Surprisingly, for \(g=3\) and \(g=4\) the amount of energy consumed by C-HOM(7.5) in Scenario E is less than the amount of energy used by HET in Scenario T. This makes the use of C-HOM(7.5) in energy minimized routes an attractive alternative to using HET in travel time minimized routes, provided that the customer demands are below 3 tons and customer locations are located between 70 and 140 km away from the depot.

Additionally, we performed experiments on a truck-trailer combination consisting of a CV(18) and a trailer of 18 tons gross weight. However, in case of adding such a truck-trailer combination as a fifth vehicle type to the heterogeneous fleet, this vehicle type is not used in Scenario E. Furthermore, the travel times of optimal solutions are identical for Scenario T and Scenario E. Finally, the minimal travel times of the truck-trailer combination are nearly equal to the values obtained for C-HOM(18) in Scenario T. In sum, we observe that the truck-trailer combination cannot exploit its advantage of having a high capacity. It is simply too large for such small customer demands and such short customer distances as considered in our test cases.

Tables 6 and 9 demonstrate that the objective values of the optimal solutions are not exactly proportional to the value of the gauge factor. In Table 6, the travel times deviate for E-HOM(18) by – 1,  + 3, + 3% from the proportional values for \(g = 2\), \(g = 3\), \(g = 4\), respectively. For C-HOM(7.5) the deviations are – 1, – 1, – 1%, and for C-HOM(18) the values are – 2, – 3, – 3%, respectively. In general, the increase of travel times for E-HOM(18) tends to values that are slightly higher than proportional in relation to the growth of the customer distances, whereas the increase for homogeneous fleets with CVs is less than proportional.

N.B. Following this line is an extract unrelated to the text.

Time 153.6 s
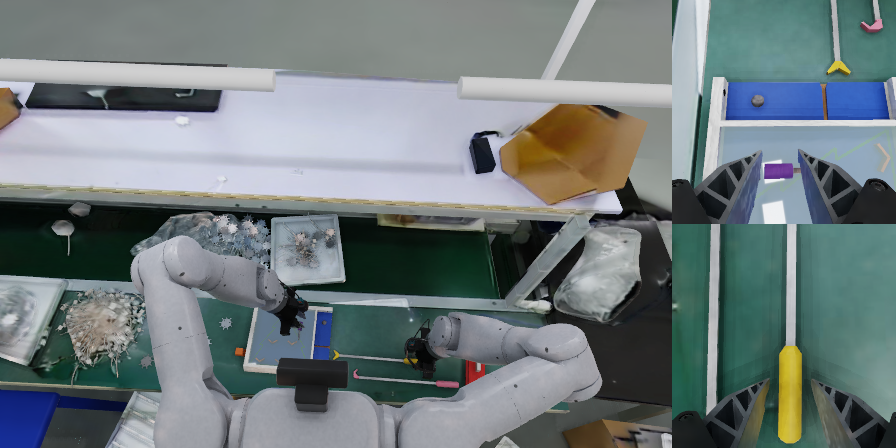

To compare the energy versus travel time minimization, the relative deviations of Scenario E to Scenario T (i.e.((E-T)/T)) are presented in Table 10 for the number of used vehicles, the total travel time and the amounts of energy used. Table 10 shows that the values derived for Scenario T and Scenario E are similar unless HET is used. For HET, the potential for energy reduction is tremendous if Scenario E instead of Scenario T is considered. This finding is consistent with the insights derived from the existing research on green vehicle routing for heterogeneous fleets (see e.g. (Kopfer et al., 2014)).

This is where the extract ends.